Think of it like priming an engine, or putting some lighter fluid on the barbeque. It helps to start the process much easier than on its’ own.

These can be very easy movements like a stomp, a vertical jump, a high tension plank, or even a few medicine ball throws. The goal in either case is maximum force production through maximum speed for a very small number of reps (a lot of reps breeds fatigue, which will impair maximum force production later on), and then relatively immediately going on to the strength movement.

Fred Hatfield, aka “Dr. Squat” used to use a vertical jump before deadlifting massive weights, on the concept of “Compensatory Acceleration Training,” or making muscles contract fast to contract hard against a heavy load.

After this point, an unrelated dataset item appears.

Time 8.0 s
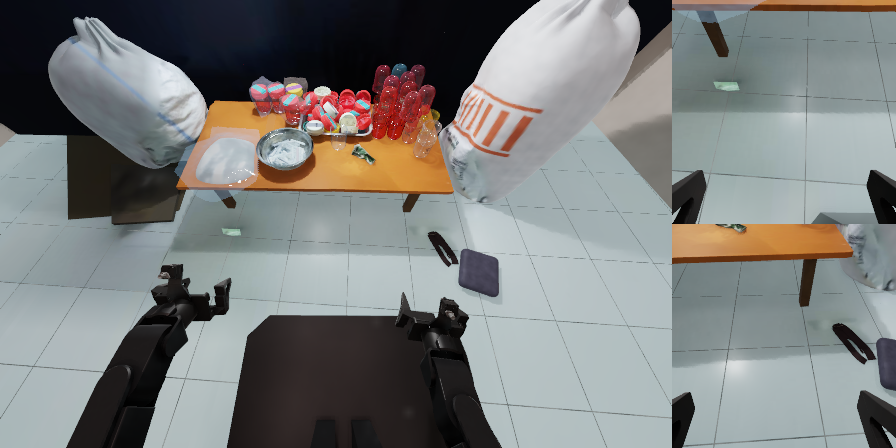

Doing something like this for 2-3 reps prior to a heavy set of any max or near-max loading can have a seriously beneficial impact on force production into the bar. Often it can make a specific load feel like it’s moving faster or maybe squeak an extra 5 lbs onto the bar compared to not doing it.

 

High Threshold – Active Recovery

This is a common one that can take a lot of different forms. Think of something very hard to do, like max deadlifts (duh), paired with something relatively low stress to have the body do something versus just doing passive recovery. This could involve gentle walking, some mobility drill that doesn’t involve the prime mover of the movement (ankle mobility es bueno, hip static stretching es no bueno for deadlift active recovery), a breathing drill, positional hold, balance skill, whatever you want to do that doesn’t tax you too much.

Ideally, the active recovery pairing should be low enough intensity that your heart rate has returned to an almost resting level by the time the set is over, or should feel like you’re breathing easier at the end of the set than at the beginning.

 

Stiffness – Mobility

This is a great series to work with in people who need to develop larger ranges of motion for specific directions or actions. It can come in a lot of different forms, but typically involves creating a lot of muscle tension to stiffen a joint or portion of the body, then moving into an end range of motion for some form of mobility drill.

This is a common process for PNF style or CRAC style stretching, and can produce some pretty alarming benefits for a lot of people who have always felt like they were just too stiff to do certain things.

To put some nitroglycerine in these concepts, you could do some very heavy weighted contractions with maybe an iso hold at max contraction, then proceed into an end range stretch of that movement. Think of doing a max hip thrust, then going into a pigeon stretch with higher tension pulling deeper into the movement.

On repeated measures, the range of motion increase on a pairing style such as this can be pretty dramatic for some individuals, especially if they have a significant lack of active mobility into those end ranges.

 

These pairings are just ideas that seem to work, and aren’t hard and fast as the only ones that exist. Much like food and wine pairings, it can have subjective elements, primarily based on whether they produce the desired results the individual is looking for in their training. They can always be adjusted or fine tuned, but do seem to help produce better results than just a base exercise all on its own. Give some of these pairings a try in your next workout and let me know what you think.